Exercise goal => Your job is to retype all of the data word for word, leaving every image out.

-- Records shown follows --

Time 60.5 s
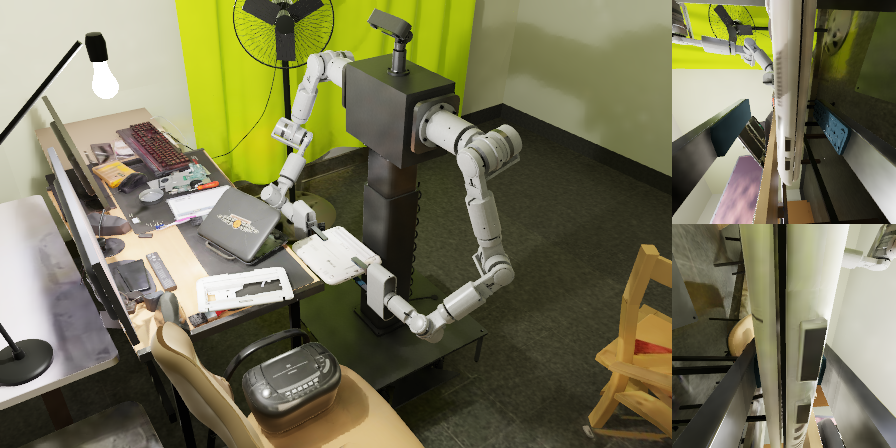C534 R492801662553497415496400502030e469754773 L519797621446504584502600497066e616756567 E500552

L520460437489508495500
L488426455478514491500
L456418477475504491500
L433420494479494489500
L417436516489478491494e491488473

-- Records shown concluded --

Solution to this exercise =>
Time 60.5 s
C534 R492801662553497415496400502030e469754773 L519797621446504584502600497066e616756567 E500552

L520460437489508495500
L488426455478514491500
L456418477475504491500
L433420494479494489500
L417436516489478491494e491488473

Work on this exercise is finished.